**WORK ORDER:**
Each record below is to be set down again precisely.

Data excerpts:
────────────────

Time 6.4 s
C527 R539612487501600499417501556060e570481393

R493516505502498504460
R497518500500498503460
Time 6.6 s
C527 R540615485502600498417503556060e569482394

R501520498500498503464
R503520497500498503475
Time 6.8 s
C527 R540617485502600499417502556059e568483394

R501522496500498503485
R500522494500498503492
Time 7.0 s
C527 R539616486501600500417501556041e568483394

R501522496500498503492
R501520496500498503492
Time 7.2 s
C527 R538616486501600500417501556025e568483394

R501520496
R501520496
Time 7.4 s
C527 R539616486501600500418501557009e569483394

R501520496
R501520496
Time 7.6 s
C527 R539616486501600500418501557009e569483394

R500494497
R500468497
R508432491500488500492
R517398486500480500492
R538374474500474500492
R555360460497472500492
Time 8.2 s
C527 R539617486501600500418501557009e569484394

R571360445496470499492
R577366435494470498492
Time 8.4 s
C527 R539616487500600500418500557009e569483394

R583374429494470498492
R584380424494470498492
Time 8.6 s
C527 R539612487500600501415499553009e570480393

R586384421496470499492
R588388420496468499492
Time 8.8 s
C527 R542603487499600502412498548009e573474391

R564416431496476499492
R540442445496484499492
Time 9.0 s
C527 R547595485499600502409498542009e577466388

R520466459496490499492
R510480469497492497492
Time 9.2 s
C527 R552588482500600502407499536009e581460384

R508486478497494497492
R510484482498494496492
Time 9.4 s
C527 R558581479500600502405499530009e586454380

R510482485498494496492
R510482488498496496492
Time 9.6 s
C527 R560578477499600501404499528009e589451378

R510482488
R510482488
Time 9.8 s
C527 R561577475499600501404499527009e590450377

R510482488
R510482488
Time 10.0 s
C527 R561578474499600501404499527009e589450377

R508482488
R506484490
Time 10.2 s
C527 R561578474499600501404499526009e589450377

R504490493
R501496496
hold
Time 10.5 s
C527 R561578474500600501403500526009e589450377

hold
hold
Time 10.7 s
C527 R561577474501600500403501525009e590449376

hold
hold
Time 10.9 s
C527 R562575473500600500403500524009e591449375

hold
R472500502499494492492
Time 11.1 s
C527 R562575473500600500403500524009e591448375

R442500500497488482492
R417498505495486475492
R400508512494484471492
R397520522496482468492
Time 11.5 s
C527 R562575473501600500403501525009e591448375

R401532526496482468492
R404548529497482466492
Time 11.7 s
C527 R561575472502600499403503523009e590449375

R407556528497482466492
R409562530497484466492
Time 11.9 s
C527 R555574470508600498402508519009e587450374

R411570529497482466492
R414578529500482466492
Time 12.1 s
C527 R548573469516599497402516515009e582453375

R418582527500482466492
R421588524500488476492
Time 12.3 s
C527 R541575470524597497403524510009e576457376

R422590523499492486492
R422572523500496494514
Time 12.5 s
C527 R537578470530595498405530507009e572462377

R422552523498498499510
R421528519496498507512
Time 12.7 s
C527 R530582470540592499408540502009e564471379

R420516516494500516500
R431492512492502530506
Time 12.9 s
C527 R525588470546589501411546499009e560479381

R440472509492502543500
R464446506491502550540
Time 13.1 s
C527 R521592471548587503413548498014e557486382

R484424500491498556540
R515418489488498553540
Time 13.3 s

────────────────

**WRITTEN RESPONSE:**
Time 6.4 s
C527 R539612487501600499417501556060e570481393

R493516505502498504460
R497518500500498503460
Time 6.6 s
C527 R540615485502600498417503556060e569482394

R501520498500498503464
R503520497500498503475
Time 6.8 s
C527 R540617485502600499417502556059e568483394

R501522496500498503485
R500522494500498503492
Time 7.0 s
C527 R539616486501600500417501556041e568483394

R501522496500498503492
R501520496500498503492
Time 7.2 s
C527 R538616486501600500417501556025e568483394

R501520496
R501520496
Time 7.4 s
C527 R539616486501600500418501557009e569483394

R501520496
R501520496
Time 7.6 s
C527 R539616486501600500418501557009e569483394

R500494497
R500468497
R508432491500488500492
R517398486500480500492
R538374474500474500492
R555360460497472500492
Time 8.2 s
C527 R539617486501600500418501557009e569484394

R571360445496470499492
R577366435494470498492
Time 8.4 s
C527 R539616487500600500418500557009e569483394

R583374429494470498492
R584380424494470498492
Time 8.6 s
C527 R539612487500600501415499553009e570480393

R586384421496470499492
R588388420496468499492
Time 8.8 s
C527 R542603487499600502412498548009e573474391

R564416431496476499492
R540442445496484499492
Time 9.0 s
C527 R547595485499600502409498542009e577466388

R520466459496490499492
R510480469497492497492
Time 9.2 s
C527 R552588482500600502407499536009e581460384

R508486478497494497492
R510484482498494496492
Time 9.4 s
C527 R558581479500600502405499530009e586454380

R510482485498494496492
R510482488498496496492
Time 9.6 s
C527 R560578477499600501404499528009e589451378

R510482488
R510482488
Time 9.8 s
C527 R561577475499600501404499527009e590450377

R510482488
R510482488
Time 10.0 s
C527 R561578474499600501404499527009e589450377

R508482488
R506484490
Time 10.2 s
C527 R561578474499600501404499526009e589450377

R504490493
R501496496
hold
Time 10.5 s
C527 R561578474500600501403500526009e589450377

hold
hold
Time 10.7 s
C527 R561577474501600500403501525009e590449376

hold
hold
Time 10.9 s
C527 R562575473500600500403500524009e591449375

hold
R472500502499494492492
Time 11.1 s
C527 R562575473500600500403500524009e591448375

R442500500497488482492
R417498505495486475492
R400508512494484471492
R397520522496482468492
Time 11.5 s
C527 R562575473501600500403501525009e591448375

R401532526496482468492
R404548529497482466492
Time 11.7 s
C527 R561575472502600499403503523009e590449375

R407556528497482466492
R409562530497484466492
Time 11.9 s
C527 R555574470508600498402508519009e587450374

R411570529497482466492
R414578529500482466492
Time 12.1 s
C527 R548573469516599497402516515009e582453375

R418582527500482466492
R421588524500488476492
Time 12.3 s
C527 R541575470524597497403524510009e576457376

R422590523499492486492
R422572523500496494514
Time 12.5 s
C527 R537578470530595498405530507009e572462377

R422552523498498499510
R421528519496498507512
Time 12.7 s
C527 R530582470540592499408540502009e564471379

R420516516494500516500
R431492512492502530506
Time 12.9 s
C527 R525588470546589501411546499009e560479381

R440472509492502543500
R464446506491502550540
Time 13.1 s
C527 R521592471548587503413548498014e557486382

R484424500491498556540
R515418489488498553540
Time 13.3 s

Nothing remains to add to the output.